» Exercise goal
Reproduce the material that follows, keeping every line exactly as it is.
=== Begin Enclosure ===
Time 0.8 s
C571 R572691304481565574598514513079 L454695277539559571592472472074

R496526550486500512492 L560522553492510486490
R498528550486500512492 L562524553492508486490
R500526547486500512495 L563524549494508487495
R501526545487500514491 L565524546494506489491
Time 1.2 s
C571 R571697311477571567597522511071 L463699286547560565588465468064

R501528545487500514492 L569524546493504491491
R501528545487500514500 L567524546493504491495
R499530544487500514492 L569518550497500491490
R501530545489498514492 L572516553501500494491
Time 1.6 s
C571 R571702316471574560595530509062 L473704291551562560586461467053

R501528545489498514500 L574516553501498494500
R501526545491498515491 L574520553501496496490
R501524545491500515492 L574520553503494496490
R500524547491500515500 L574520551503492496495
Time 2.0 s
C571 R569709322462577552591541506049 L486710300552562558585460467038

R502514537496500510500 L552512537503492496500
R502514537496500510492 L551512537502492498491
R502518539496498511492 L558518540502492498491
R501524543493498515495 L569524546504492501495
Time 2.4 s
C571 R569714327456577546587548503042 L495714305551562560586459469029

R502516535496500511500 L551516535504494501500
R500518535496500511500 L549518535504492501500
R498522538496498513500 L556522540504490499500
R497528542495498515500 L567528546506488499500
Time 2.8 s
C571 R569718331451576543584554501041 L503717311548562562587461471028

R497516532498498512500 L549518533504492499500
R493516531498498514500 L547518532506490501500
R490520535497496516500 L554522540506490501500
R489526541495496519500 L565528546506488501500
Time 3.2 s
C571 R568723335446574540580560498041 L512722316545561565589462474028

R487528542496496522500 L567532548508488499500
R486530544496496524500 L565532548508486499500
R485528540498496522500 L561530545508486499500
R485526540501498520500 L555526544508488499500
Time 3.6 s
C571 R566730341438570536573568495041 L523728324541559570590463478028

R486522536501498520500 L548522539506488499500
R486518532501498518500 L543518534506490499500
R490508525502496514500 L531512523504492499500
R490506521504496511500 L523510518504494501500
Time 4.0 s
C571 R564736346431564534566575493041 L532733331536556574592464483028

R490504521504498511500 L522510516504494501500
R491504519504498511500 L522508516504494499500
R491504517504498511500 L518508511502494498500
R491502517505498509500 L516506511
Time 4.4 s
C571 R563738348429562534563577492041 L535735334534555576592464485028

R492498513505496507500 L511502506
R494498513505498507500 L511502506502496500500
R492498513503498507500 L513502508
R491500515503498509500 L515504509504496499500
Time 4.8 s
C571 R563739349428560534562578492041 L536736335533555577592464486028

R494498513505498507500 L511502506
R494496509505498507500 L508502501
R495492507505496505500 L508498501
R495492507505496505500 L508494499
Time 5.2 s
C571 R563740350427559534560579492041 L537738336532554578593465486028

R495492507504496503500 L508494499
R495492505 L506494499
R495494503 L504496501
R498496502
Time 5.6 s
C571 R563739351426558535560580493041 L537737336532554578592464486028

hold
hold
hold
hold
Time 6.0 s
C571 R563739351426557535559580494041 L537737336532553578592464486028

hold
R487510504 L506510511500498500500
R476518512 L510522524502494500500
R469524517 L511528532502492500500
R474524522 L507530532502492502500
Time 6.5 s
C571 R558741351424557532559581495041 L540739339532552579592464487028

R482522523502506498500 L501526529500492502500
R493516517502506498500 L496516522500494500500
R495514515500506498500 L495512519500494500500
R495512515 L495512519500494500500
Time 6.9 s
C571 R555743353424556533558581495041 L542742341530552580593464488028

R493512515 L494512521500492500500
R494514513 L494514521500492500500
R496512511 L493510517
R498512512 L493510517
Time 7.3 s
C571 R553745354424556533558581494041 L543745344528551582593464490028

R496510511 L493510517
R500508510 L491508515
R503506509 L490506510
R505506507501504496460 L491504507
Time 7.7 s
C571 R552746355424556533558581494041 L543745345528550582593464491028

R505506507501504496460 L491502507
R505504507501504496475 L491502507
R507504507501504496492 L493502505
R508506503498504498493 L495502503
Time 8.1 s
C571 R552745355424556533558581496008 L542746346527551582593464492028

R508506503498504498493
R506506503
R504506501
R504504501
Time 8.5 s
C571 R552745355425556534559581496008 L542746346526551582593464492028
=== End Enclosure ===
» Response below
Time 0.8 s
C571 R572691304481565574598514513079 L454695277539559571592472472074

R496526550486500512492 L560522553492510486490
R498528550486500512492 L562524553492508486490
R500526547486500512495 L563524549494508487495
R501526545487500514491 L565524546494506489491
Time 1.2 s
C571 R571697311477571567597522511071 L463699286547560565588465468064

R501528545487500514492 L569524546493504491491
R501528545487500514500 L567524546493504491495
R499530544487500514492 L569518550497500491490
R501530545489498514492 L572516553501500494491
Time 1.6 s
C571 R571702316471574560595530509062 L473704291551562560586461467053

R501528545489498514500 L574516553501498494500
R501526545491498515491 L574520553501496496490
R501524545491500515492 L574520553503494496490
R500524547491500515500 L574520551503492496495
Time 2.0 s
C571 R569709322462577552591541506049 L486710300552562558585460467038

R502514537496500510500 L552512537503492496500
R502514537496500510492 L551512537502492498491
R502518539496498511492 L558518540502492498491
R501524543493498515495 L569524546504492501495
Time 2.4 s
C571 R569714327456577546587548503042 L495714305551562560586459469029

R502516535496500511500 L551516535504494501500
R500518535496500511500 L549518535504492501500
R498522538496498513500 L556522540504490499500
R497528542495498515500 L567528546506488499500
Time 2.8 s
C571 R569718331451576543584554501041 L503717311548562562587461471028

R497516532498498512500 L549518533504492499500
R493516531498498514500 L547518532506490501500
R490520535497496516500 L554522540506490501500
R489526541495496519500 L565528546506488501500
Time 3.2 s
C571 R568723335446574540580560498041 L512722316545561565589462474028

R487528542496496522500 L567532548508488499500
R486530544496496524500 L565532548508486499500
R485528540498496522500 L561530545508486499500
R485526540501498520500 L555526544508488499500
Time 3.6 s
C571 R566730341438570536573568495041 L523728324541559570590463478028

R486522536501498520500 L548522539506488499500
R486518532501498518500 L543518534506490499500
R490508525502496514500 L531512523504492499500
R490506521504496511500 L523510518504494501500
Time 4.0 s
C571 R564736346431564534566575493041 L532733331536556574592464483028

R490504521504498511500 L522510516504494501500
R491504519504498511500 L522508516504494499500
R491504517504498511500 L518508511502494498500
R491502517505498509500 L516506511
Time 4.4 s
C571 R563738348429562534563577492041 L535735334534555576592464485028

R492498513505496507500 L511502506
R494498513505498507500 L511502506502496500500
R492498513503498507500 L513502508
R491500515503498509500 L515504509504496499500
Time 4.8 s
C571 R563739349428560534562578492041 L536736335533555577592464486028

R494498513505498507500 L511502506
R494496509505498507500 L508502501
R495492507505496505500 L508498501
R495492507505496505500 L508494499
Time 5.2 s
C571 R563740350427559534560579492041 L537738336532554578593465486028

R495492507504496503500 L508494499
R495492505 L506494499
R495494503 L504496501
R498496502
Time 5.6 s
C571 R563739351426558535560580493041 L537737336532554578592464486028

hold
hold
hold
hold
Time 6.0 s
C571 R563739351426557535559580494041 L537737336532553578592464486028

hold
R487510504 L506510511500498500500
R476518512 L510522524502494500500
R469524517 L511528532502492500500
R474524522 L507530532502492502500
Time 6.5 s
C571 R558741351424557532559581495041 L540739339532552579592464487028

R482522523502506498500 L501526529500492502500
R493516517502506498500 L496516522500494500500
R495514515500506498500 L495512519500494500500
R495512515 L495512519500494500500
Time 6.9 s
C571 R555743353424556533558581495041 L542742341530552580593464488028

R493512515 L494512521500492500500
R494514513 L494514521500492500500
R496512511 L493510517
R498512512 L493510517
Time 7.3 s
C571 R553745354424556533558581494041 L543745344528551582593464490028

R496510511 L493510517
R500508510 L491508515
R503506509 L490506510
R505506507501504496460 L491504507
Time 7.7 s
C571 R552746355424556533558581494041 L543745345528550582593464491028

R505506507501504496460 L491502507
R505504507501504496475 L491502507
R507504507501504496492 L493502505
R508506503498504498493 L495502503
Time 8.1 s
C571 R552745355424556533558581496008 L542746346527551582593464492028

R508506503498504498493
R506506503
R504506501
R504504501
Time 8.5 s
C571 R552745355425556534559581496008 L542746346526551582593464492028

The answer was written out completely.